Chronique

Thierry Péala

New Edge

Thierry Péala : voc ; Bruno Angelini : p ; Sylvain Beuf : saxes, fl.

Label / Distribution : Cristal Records

Nous vivons des temps saturés de pseudo-chanteuses de jazz. Certaines manquent de sel, d’autres minaudent. Heureusement, en France, nous avons Elise Caron et Claudia Solal, deux de nos reines de coeur. Un préjugé demeure dans le jazz actuel : les femmes chantent mais ne jouent pas, les hommes jouent mais ne chantent pas. Face à cette déferlante de voix féminines orchestrée par l’industrie du spectacle, pour être remarqué, un chanteur doit être réellement remarquable.

Ce chanteur existe. Il vit à Paris. Il se nomme Thierry Péala. Il donne des cours de chant mais pas à la télévision. Il chante dans des clubs de jazz mais plutôt rue des Rosiers que rue des Lombards. Il n’est pas exilé fiscal en Suisse. Il ne s’est prononcé publiquement pour aucun candidat à l’élection présidentielle.

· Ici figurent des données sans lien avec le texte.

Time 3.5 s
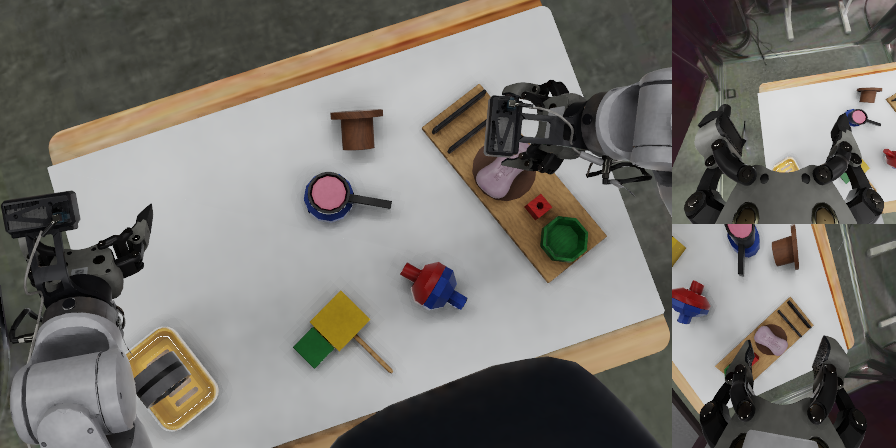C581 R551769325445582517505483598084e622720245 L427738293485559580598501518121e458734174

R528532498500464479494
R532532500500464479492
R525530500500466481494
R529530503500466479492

Il sort son deuxième album six ans après le premier, non pas par lésine, mais parce qu’il a l’amour du travail bien fait et qu’il n’est pas sous contrat avec une major. Malgré tous ces défauts médiatiques, Citizen Jazz suit depuis fort longtemps Thierry Péala. Ainsi, en 2005, sommes-nous allés écouter six fois le New Edge Trio aux 7 Lézards, rue des Rosiers, à Paris) et avons-nous pu assister à mieux que la création d’un répertoire : la naissance d’un univers, privilège rare en ce monde de copieurs et de pirates…

Le pianiste Bruno Angelini dialogue avec Thierry Péala depuis plus de douze ans. C’est dire leur complicité. Comment font-ils pour ne jamais se répéter, depuis tout ce temps ? Mystère de l’amitié et de la créativité. Dans ce duo est venu s’insérer le patron du saxophone en France, Sylvain Beuf, qui y apporte ses idées : ici, on ne renonce pas à son identité, mais on se fond dans l’ensemble.

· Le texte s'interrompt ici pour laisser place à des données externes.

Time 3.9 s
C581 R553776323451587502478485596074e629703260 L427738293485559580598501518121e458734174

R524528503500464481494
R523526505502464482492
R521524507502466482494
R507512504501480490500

Le résultat dépasse nos espérances. Ce trio n’est plus un triangle, même équilatéral. Comme l’amour divin, la musique est un cercle dont le centre est partout et la circonférence nulle part. Ces trois sorciers blancs nous y emmènent, nous y promènent, électrons libres mais coordonnés. Cette musique est souvent d’inspiration brésilienne, avec des textes en anglais, plus une chanson en portugais et une en français. Un seul standard - de la chanson française : « Comment te dire adieu » de Serge Gainsbourg. Une version étirée, prolongée, ralentie pour nous transporter au-delà de la nuit. D’ailleurs, toute cette musique est nocturne, lunaire, yin. Et pourtant, ce sont bien des hommes qui jouent. « Three Cool Cats », même… Les textes anglais sont de Gil Gladstone, poétesse anglaise qui avait déjà écrit ceux du précédent album de Thierry Péala, Inner Traces. A Kenny Wheeler Songbook ; la plus belle musique après l’amour et avant le sommeil… (Il est à souligner que la diction, la prononciation, l’accentuation de Thierry dans l’idiome d’outre-Manche sont parfaits, ce qui donne une pureté très anglaise, purcellienne, à son jazz contemporain).

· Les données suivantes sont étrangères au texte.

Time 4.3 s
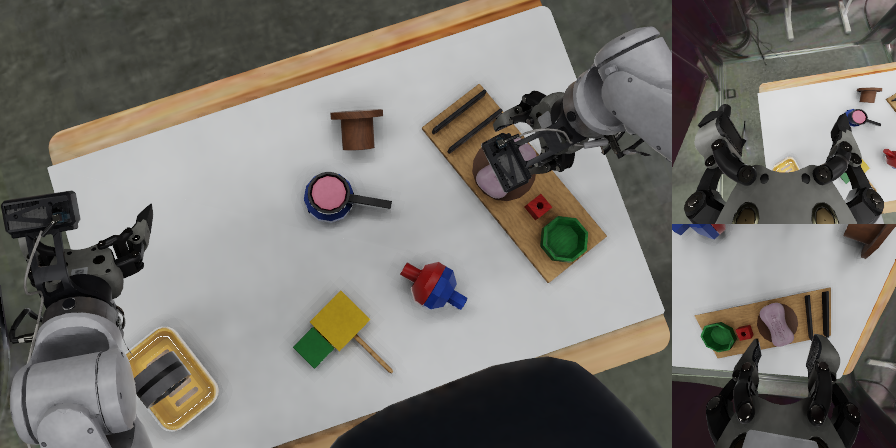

La chanson lusophone vient renforcer le sentiment de saudade qui, mêlé au spleen, fait tout le charme subtil de ce trio. Cependant, rien de triste ni de larmoyant ici. Péala et ses compagnons sont émouvants mais jamais guimauve, drôles mais pas comiques. La musique est à la fois charpentée par le piano d’Angelini (écoutez sa « pompe » sur « Humpty Dumpty »), enlevée par la grâce d’un Sylvain Beuf très attentif à se fondre dans le duo piano/voix (voir les chorus de soprano sur « Calmette Street ») et sublimée par la voix aérienne de Péala (envolez vous avec lui sur « Beyond the Edge ») - un voyage imaginaire vers le pays où l’on n’arrive jamais ; des sensations nouvelles à chaque départ ; des références culturelles audibles sans être pesantes (« Claude’s Daughter » en hommage à Debussy, « Wild Strawberries » pour Bergman)… et par-dessus tout, cette capacité à nous extraire du quotidien dès la première mesure (comment ne pas aimer « Solange » ?).

Afin de poursuivre le voyage et d’encourager ce trio à s’aventurer encore plus loin, outre l’indispensable acquisition de cet album, il suffit d’aller le rejoindre à Paris, au New Morning), le mercredi 7 mars 2007.

Si « Solange » n’y est pas, les anges y seront.